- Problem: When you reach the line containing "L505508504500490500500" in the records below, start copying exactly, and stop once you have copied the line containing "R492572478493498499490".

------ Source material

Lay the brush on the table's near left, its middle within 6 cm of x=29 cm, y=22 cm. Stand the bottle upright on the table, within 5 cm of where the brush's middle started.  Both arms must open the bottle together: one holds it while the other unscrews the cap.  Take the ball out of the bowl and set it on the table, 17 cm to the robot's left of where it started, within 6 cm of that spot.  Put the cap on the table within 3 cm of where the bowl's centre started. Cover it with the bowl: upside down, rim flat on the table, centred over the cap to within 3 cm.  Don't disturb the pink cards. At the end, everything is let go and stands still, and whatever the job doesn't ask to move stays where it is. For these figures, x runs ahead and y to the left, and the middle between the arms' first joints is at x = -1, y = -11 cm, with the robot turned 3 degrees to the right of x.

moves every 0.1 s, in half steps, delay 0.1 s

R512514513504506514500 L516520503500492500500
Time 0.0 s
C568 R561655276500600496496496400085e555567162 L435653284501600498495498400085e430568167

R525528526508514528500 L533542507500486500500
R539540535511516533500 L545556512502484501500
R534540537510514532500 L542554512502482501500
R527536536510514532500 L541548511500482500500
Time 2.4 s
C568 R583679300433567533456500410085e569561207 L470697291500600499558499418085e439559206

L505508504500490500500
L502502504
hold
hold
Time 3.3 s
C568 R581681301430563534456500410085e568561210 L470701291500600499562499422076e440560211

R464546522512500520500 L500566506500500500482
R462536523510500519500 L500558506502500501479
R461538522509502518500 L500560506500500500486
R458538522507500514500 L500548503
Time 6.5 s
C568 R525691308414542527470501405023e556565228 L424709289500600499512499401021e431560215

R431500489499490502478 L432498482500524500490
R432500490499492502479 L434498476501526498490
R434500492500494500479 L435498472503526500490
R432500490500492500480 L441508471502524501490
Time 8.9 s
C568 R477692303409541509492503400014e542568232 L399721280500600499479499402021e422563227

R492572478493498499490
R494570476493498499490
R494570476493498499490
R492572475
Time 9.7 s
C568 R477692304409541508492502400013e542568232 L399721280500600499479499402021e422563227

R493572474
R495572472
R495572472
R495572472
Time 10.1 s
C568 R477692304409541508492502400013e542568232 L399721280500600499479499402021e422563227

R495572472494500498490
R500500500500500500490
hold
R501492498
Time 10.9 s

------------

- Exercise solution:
L505508504500490500500
L502502504
hold
hold
Time 3.3 s
C568 R581681301430563534456500410085e568561210 L470701291500600499562499422076e440560211

R464546522512500520500 L500566506500500500482
R462536523510500519500 L500558506502500501479
R461538522509502518500 L500560506500500500486
R458538522507500514500 L500548503
Time 6.5 s
C568 R525691308414542527470501405023e556565228 L424709289500600499512499401021e431560215

R431500489499490502478 L432498482500524500490
R432500490499492502479 L434498476501526498490
R434500492500494500479 L435498472503526500490
R432500490500492500480 L441508471502524501490
Time 8.9 s
C568 R477692303409541509492503400014e542568232 L399721280500600499479499402021e422563227

R492572478493498499490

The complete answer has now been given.